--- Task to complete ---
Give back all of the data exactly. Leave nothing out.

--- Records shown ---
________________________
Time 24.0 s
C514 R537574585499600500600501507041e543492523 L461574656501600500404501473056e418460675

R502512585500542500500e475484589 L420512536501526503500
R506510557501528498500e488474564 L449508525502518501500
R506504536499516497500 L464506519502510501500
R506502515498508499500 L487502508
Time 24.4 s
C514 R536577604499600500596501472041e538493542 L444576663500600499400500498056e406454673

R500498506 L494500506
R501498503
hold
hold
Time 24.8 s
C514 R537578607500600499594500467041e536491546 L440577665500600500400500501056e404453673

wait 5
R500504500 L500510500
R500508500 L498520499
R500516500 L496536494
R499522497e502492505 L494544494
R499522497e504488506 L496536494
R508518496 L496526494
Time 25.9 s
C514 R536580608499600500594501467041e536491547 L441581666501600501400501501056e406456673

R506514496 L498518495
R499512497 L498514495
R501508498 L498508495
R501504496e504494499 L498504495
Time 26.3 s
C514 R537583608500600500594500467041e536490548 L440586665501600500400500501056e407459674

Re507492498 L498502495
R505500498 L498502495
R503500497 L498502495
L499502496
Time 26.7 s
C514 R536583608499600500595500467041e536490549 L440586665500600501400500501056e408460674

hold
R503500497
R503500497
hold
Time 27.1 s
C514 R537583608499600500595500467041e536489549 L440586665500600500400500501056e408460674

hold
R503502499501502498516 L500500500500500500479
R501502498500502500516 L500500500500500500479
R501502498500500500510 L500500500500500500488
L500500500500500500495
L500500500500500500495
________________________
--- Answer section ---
Time 24.0 s
C514 R537574585499600500600501507041e543492523 L461574656501600500404501473056e418460675

R502512585500542500500e475484589 L420512536501526503500
R506510557501528498500e488474564 L449508525502518501500
R506504536499516497500 L464506519502510501500
R506502515498508499500 L487502508
Time 24.4 s
C514 R536577604499600500596501472041e538493542 L444576663500600499400500498056e406454673

R500498506 L494500506
R501498503
hold
hold
Time 24.8 s
C514 R537578607500600499594500467041e536491546 L440577665500600500400500501056e404453673

wait 5
R500504500 L500510500
R500508500 L498520499
R500516500 L496536494
R499522497e502492505 L494544494
R499522497e504488506 L496536494
R508518496 L496526494
Time 25.9 s
C514 R536580608499600500594501467041e536491547 L441581666501600501400501501056e406456673

R506514496 L498518495
R499512497 L498514495
R501508498 L498508495
R501504496e504494499 L498504495
Time 26.3 s
C514 R537583608500600500594500467041e536490548 L440586665501600500400500501056e407459674

Re507492498 L498502495
R505500498 L498502495
R503500497 L498502495
L499502496
Time 26.7 s
C514 R536583608499600500595500467041e536490549 L440586665500600501400500501056e408460674

hold
R503500497
R503500497
hold
Time 27.1 s
C514 R537583608499600500595500467041e536489549 L440586665500600500400500501056e408460674

hold
R503502499501502498516 L500500500500500500479
R501502498500502500516 L500500500500500500479
R501502498500500500510 L500500500500500500488
L500500500500500500495
L500500500500500500495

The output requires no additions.